I didn't think humans had a Jacobsen's vomeronasal organ. It would be interesting if it turns out we do. I remember a few years ago they located a muscle in the face that had defied being noticed through 300 years of autopsies. Surprises are everywhere.

Ken Chiacchia said...

Actually there's evidence we have a vomeronasal sense without necessarily having a vomeronasal organ. You're right, very few anatomists can find such a structure -- though some claim to have found what may be a vestigial one -- and we completely lack the electrical wiring.

But in fact the distinction beteen the vomeronasal and olfactory senses isn't clear-cut -- species with VNOs tend to have olfactory-like receptors in those organs, and they tend to have vomeronasal-like receptors in their olfactory epithelia. While humans have no VNO, we do have proteins that look suspiciously like pheromone receptors in our noses.

So it's a stay-tuned on that, but I think there's reason to believe we do have this sense.

Anonymous said...

So is that hypersensitivity a 'comes and goes' kind of thing? I ask because every now and then I either begin to hallucinate or become hypersensitive. On a hike with the dogs one day this summer there were several times that I smelled things along the empty trail that just amazed me. Leather, horse sweat, human sweat, cigarette smoke - and a ham sandwich (Audie seemed to pick that one up too and sniffed around the area possibly looking for dropped bits). I didn't see anyone else on the trail and I could see back down to both trails and trailheads from the hilltop observation post we hiked to - so there was a bit of age to these scents.

Ken Chiacchia said...

smartdogs:

The hypersensitivity that they're talkning about comes and goes on a timescale much longer than you're talking about. What you may be experiencing is a consequence of the fact that turbulence doesn't simply dilute scent, it breaks it up into long, thin filaments of surprising intensity.

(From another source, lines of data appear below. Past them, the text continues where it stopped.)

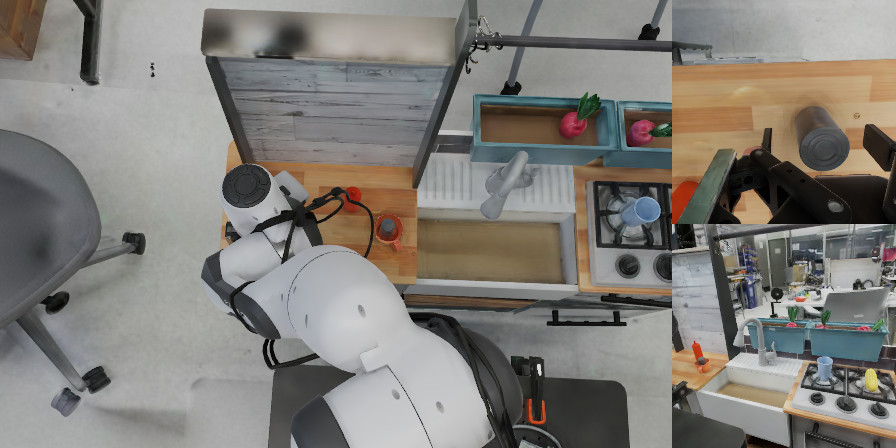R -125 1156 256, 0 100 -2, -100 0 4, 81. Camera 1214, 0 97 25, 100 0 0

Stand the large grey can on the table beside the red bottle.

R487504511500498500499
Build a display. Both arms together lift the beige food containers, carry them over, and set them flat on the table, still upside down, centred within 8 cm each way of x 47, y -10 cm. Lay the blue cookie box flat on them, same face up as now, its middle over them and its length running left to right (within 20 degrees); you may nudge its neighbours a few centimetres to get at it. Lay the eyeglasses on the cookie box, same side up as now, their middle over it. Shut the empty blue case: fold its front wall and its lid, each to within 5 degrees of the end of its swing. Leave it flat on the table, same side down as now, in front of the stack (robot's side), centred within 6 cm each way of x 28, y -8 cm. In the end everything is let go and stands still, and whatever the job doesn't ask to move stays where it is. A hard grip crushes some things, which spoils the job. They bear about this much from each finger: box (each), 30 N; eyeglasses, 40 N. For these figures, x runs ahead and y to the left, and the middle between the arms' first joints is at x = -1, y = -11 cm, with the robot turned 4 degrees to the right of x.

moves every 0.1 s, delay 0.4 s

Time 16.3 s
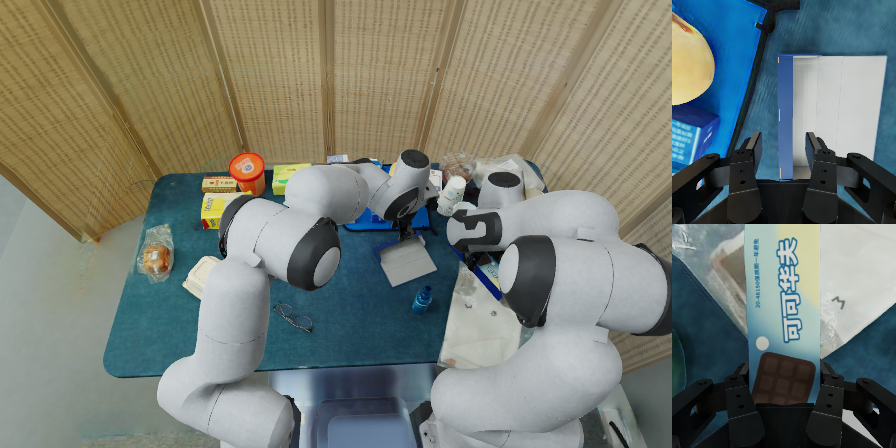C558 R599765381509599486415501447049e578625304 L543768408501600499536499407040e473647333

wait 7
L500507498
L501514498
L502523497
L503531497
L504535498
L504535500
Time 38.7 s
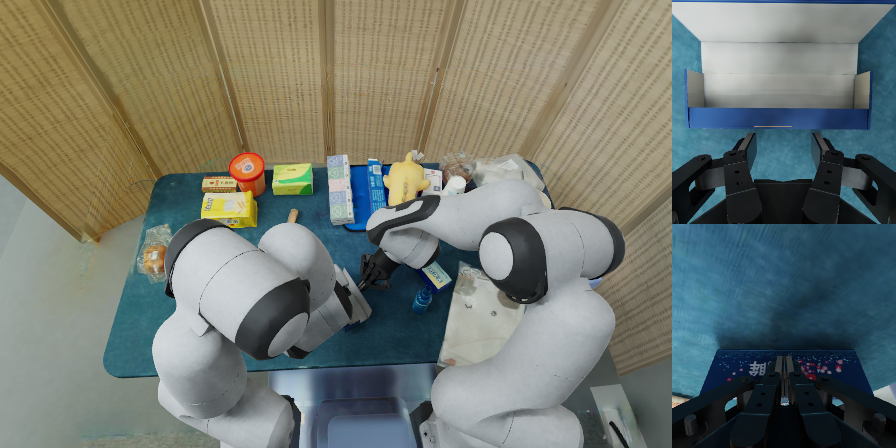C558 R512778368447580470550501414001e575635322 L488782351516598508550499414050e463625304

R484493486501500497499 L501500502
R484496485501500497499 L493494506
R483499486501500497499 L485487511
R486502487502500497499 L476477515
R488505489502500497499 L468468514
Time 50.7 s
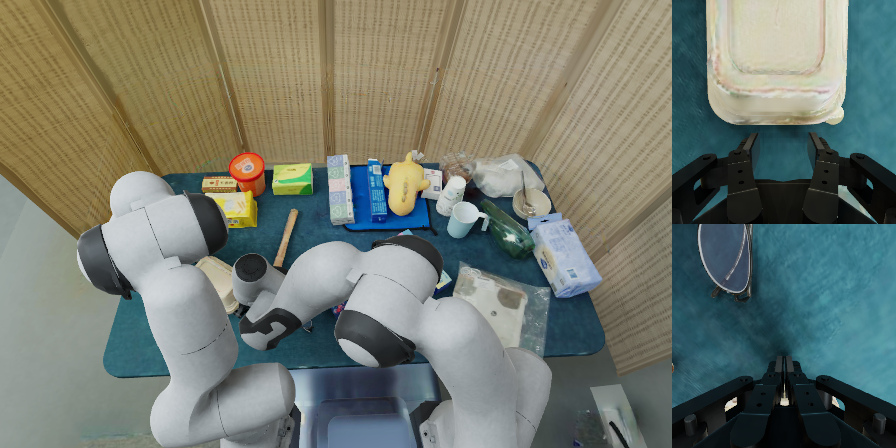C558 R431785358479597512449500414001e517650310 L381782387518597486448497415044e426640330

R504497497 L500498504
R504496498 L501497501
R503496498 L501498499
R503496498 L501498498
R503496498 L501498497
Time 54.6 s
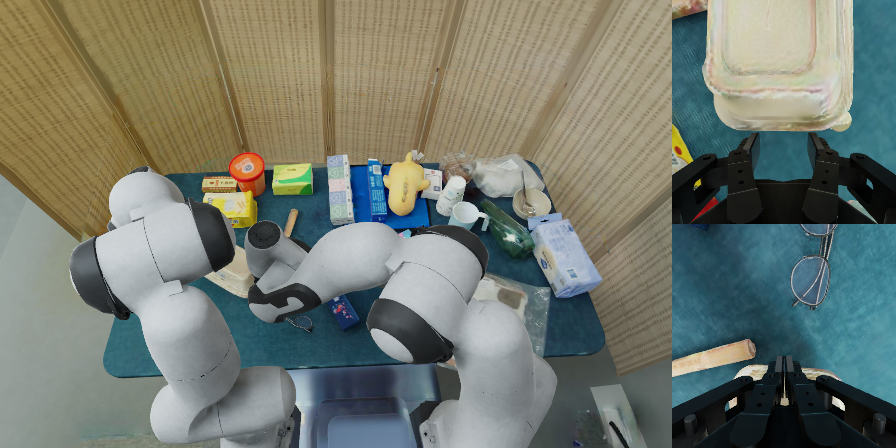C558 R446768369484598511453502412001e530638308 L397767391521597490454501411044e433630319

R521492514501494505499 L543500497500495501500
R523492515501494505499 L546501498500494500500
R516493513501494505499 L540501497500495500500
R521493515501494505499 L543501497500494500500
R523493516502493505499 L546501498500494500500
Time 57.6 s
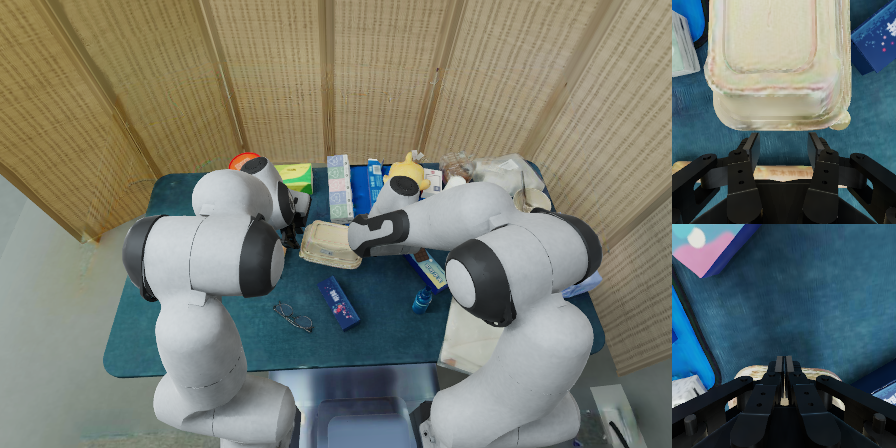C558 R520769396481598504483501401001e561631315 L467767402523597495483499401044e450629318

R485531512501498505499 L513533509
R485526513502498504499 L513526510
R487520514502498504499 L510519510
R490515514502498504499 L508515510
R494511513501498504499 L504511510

Because of this, the smell of relatively distant objects can hit us with amazing power, then just as quickly vanish. One of the challenges of using search dogs in high-convective conditions (think low wind, high sun, no clouds) is deciding how to follow up when the dog clearly gets the scent and then seems to lose it. That scent source may be much farther away -- and so much harder to localize -- than we think!